PATTERN Cited by 1 source
Library fork for DAG id rewrite¶
Pattern¶
When an orchestrator library has no hook point for environment awareness but you need it, fork the library's workflow-definition class (at Zalando: airflow.models.DAG) and rewrite its identifier during __init__, injecting environment metadata derived from the deployment filesystem.
The mechanism at Zalando (from sources/2022-06-09-zalando-accelerate-testing-in-apache-airflow-through-dag-versioning):
class DAG():
def __init__(..., dag_id, ...):
# e.g. /usr/local/airflow/dags/feature1.zip/qu/main/file.py
file_path = get_path_of_file_which_initialized_dag()
# Extract env name from zip filename
feature_name = get_zip_file_name(file_path) # "feature1"
# Rewrite: qu.test_dag -> qu.feature1.test_dag
dag_id = "{team_name}.{feature_name}.{dag_id.split('{team_name}.')[1]}"
tags.append(feature_name)
# Add unpackaged sibling dir to template_searchpath so Jinja works
feature_dir_path = get_feature_dir_path(file_path)
template_searchpath.add(feature_dir_path)

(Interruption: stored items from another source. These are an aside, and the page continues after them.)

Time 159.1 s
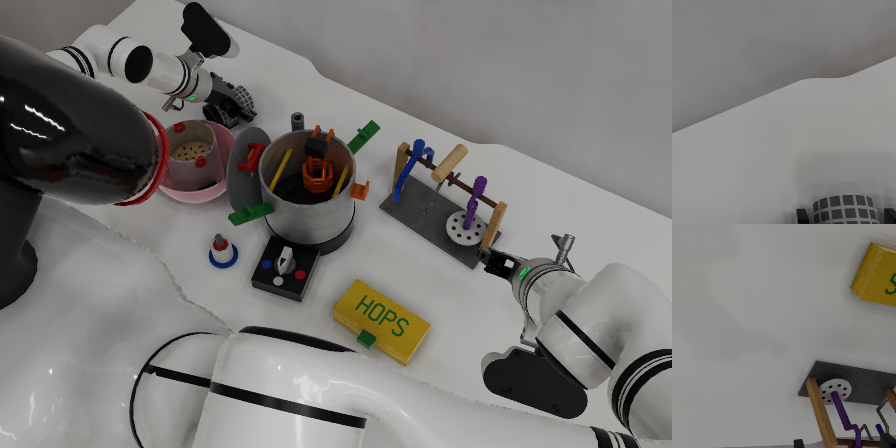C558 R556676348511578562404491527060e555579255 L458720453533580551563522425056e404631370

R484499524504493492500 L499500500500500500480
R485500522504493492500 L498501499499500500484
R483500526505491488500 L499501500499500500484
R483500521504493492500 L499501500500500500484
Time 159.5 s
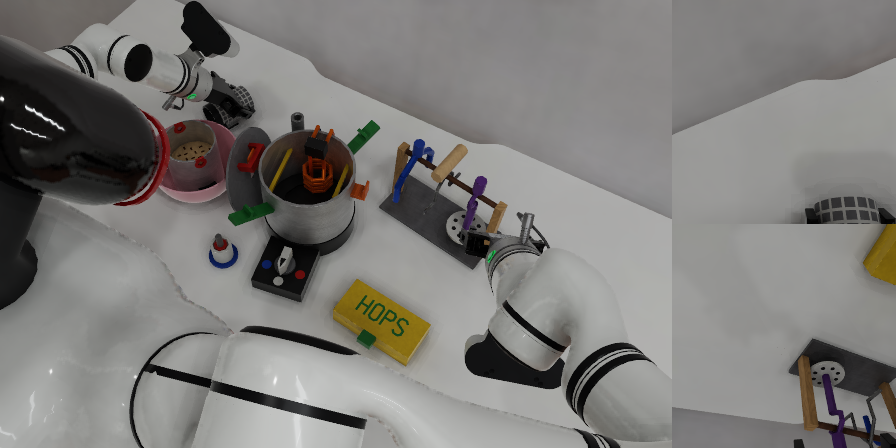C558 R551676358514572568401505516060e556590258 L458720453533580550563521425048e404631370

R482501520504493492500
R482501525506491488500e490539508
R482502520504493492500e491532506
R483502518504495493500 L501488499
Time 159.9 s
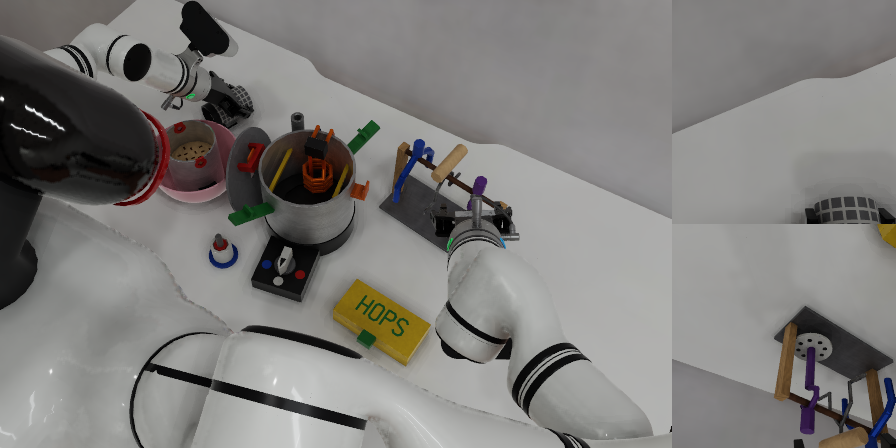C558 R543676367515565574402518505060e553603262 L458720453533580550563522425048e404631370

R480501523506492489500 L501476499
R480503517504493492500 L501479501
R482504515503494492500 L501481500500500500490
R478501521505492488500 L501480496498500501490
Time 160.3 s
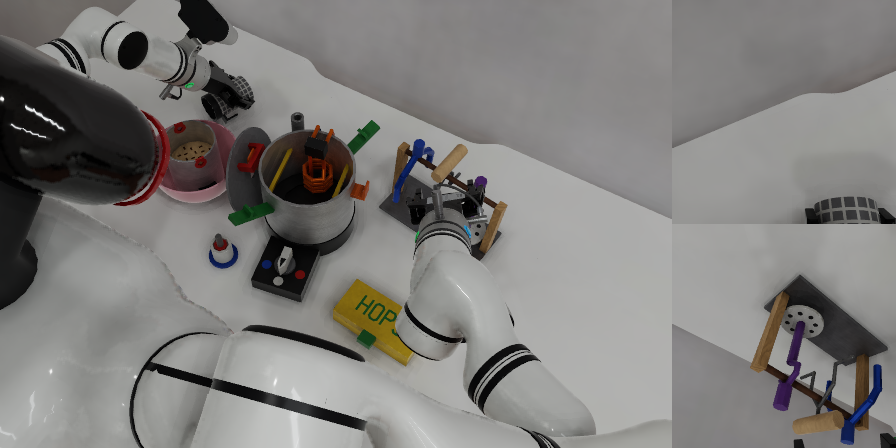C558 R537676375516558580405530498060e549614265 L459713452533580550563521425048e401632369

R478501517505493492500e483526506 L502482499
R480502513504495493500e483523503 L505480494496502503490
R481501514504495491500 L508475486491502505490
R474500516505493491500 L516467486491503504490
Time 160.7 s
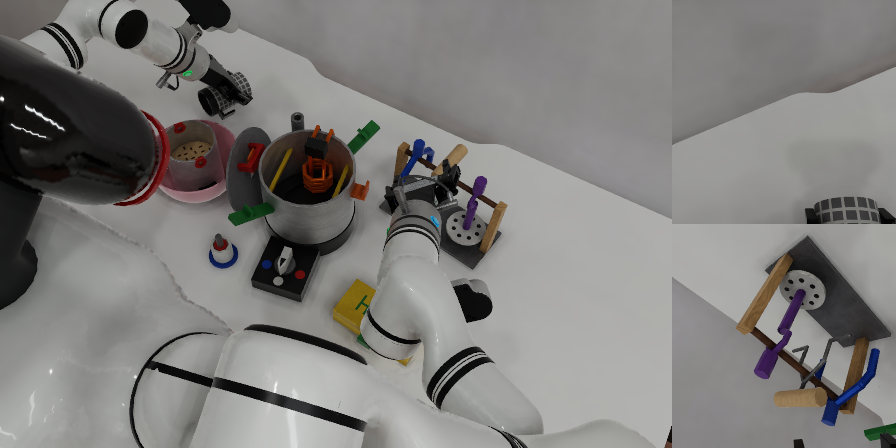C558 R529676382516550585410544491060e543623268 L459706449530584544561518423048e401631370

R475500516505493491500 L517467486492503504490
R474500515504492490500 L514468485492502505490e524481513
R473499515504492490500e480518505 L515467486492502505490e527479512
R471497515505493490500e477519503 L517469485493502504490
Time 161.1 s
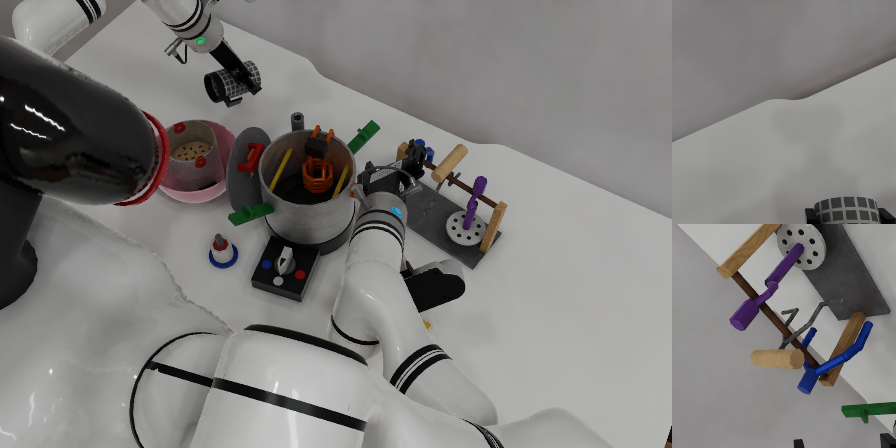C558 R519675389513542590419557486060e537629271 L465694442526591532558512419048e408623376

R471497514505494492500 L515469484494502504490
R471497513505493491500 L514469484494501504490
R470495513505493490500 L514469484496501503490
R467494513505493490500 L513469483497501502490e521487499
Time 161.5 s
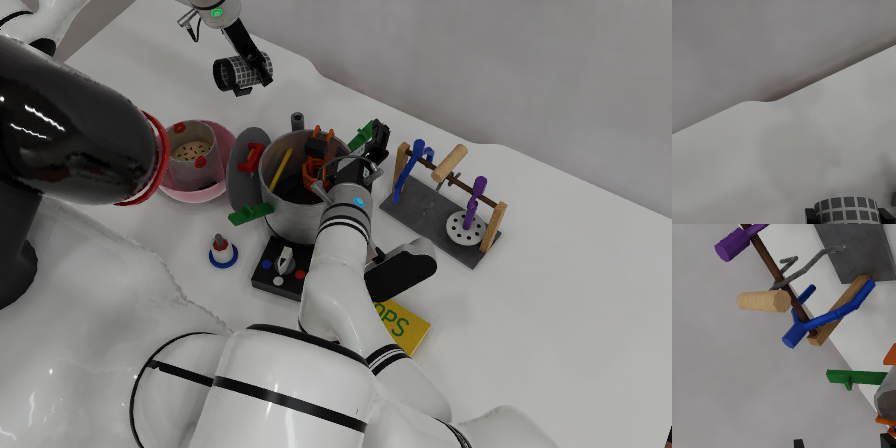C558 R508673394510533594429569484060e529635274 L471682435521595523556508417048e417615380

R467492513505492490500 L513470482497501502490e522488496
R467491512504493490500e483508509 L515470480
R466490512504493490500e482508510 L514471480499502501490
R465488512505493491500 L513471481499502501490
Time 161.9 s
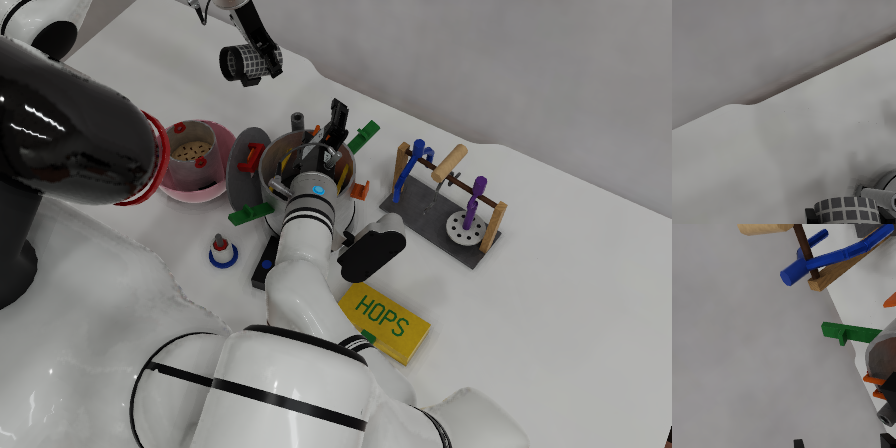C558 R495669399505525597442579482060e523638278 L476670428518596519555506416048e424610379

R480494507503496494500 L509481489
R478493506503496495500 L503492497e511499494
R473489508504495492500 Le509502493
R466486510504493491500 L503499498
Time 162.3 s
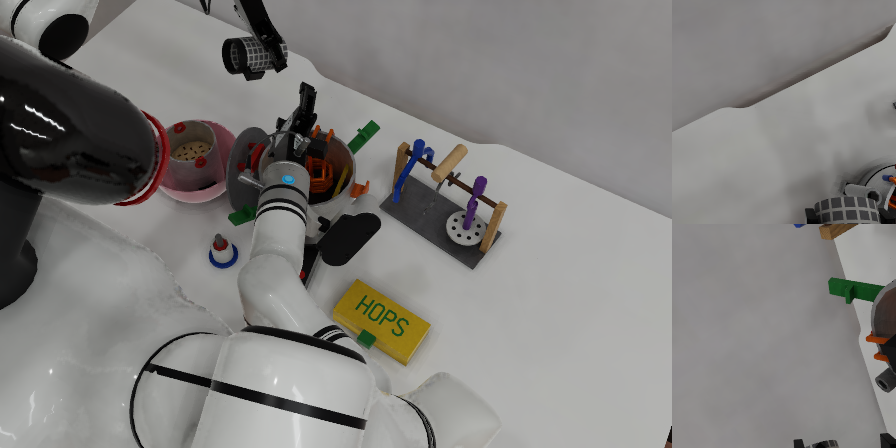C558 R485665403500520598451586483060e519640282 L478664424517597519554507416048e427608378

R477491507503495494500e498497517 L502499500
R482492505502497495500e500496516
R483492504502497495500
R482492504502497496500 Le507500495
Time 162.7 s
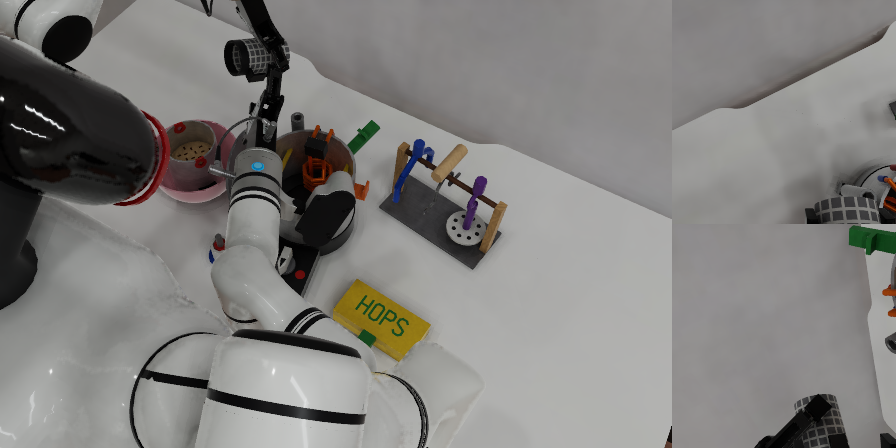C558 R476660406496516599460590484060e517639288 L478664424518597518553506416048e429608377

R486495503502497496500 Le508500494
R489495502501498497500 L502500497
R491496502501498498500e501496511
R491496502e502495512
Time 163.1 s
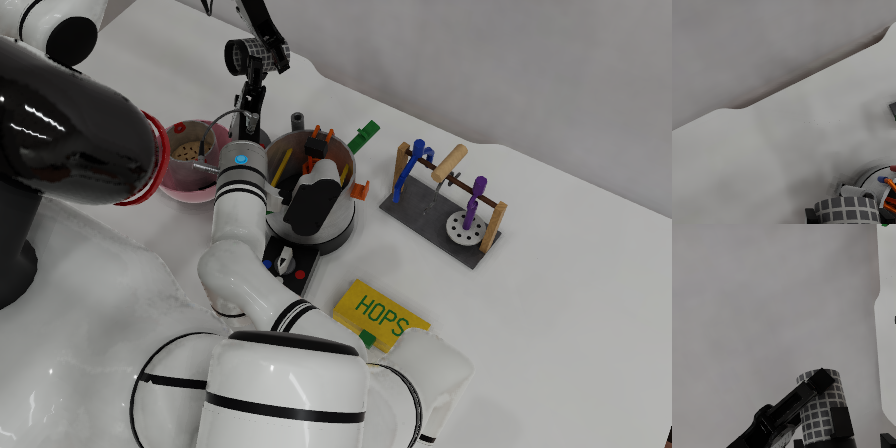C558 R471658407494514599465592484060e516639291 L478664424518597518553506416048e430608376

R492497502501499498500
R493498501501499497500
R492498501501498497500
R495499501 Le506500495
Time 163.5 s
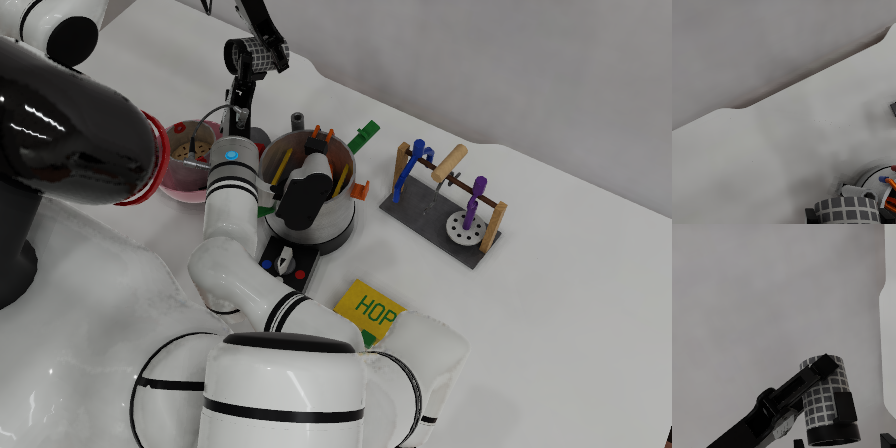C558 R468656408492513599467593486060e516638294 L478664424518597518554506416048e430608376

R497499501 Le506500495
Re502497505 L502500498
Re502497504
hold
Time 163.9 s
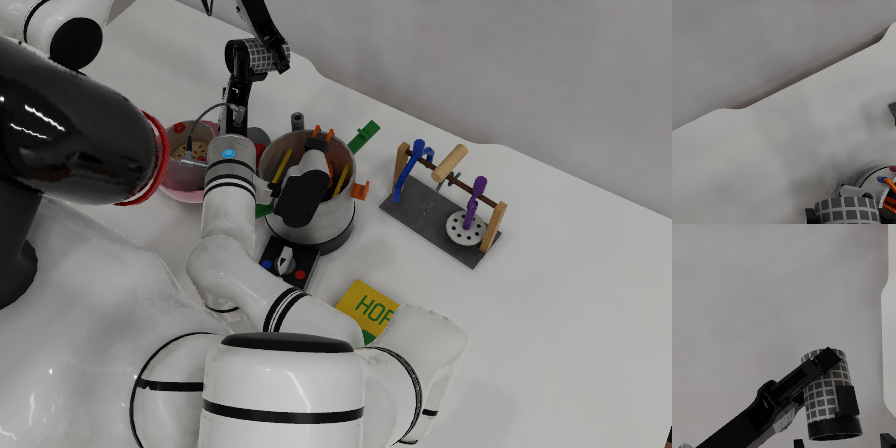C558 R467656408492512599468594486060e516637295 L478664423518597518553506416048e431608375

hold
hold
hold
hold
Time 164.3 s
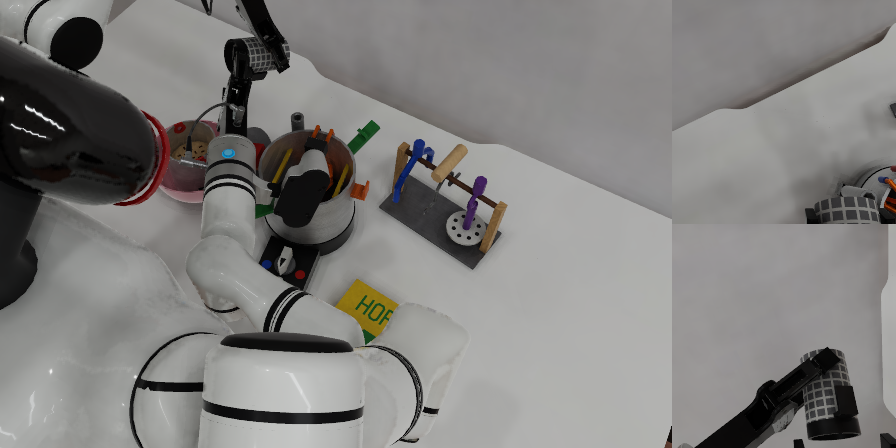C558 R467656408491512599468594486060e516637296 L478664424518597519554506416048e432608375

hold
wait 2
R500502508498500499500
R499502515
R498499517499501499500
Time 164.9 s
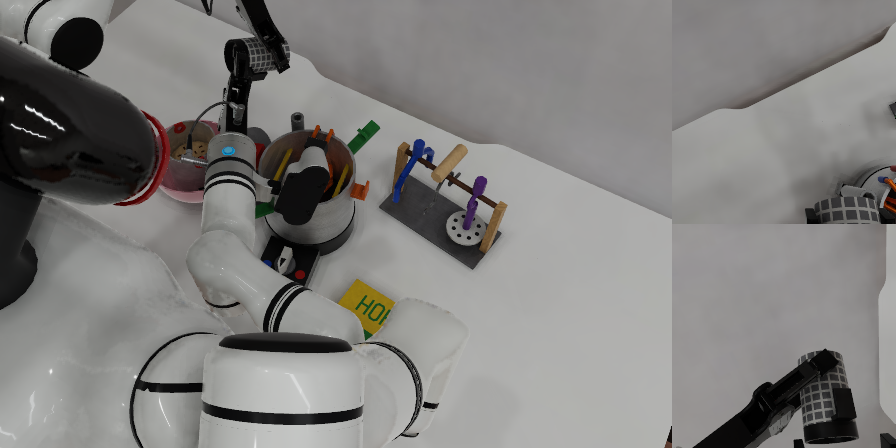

The filesystem path is the metadata channel: the zip filename carries the environment name, and the DAG.__init__ override reads it.
Why a fork and not a wrapper¶
Teams can't be required to import a ZalandoDAG class — DAGs are written by the owning teams, the fork has to be transparent. Any DAG that does from airflow import DAG gets the rewritten behaviour for free.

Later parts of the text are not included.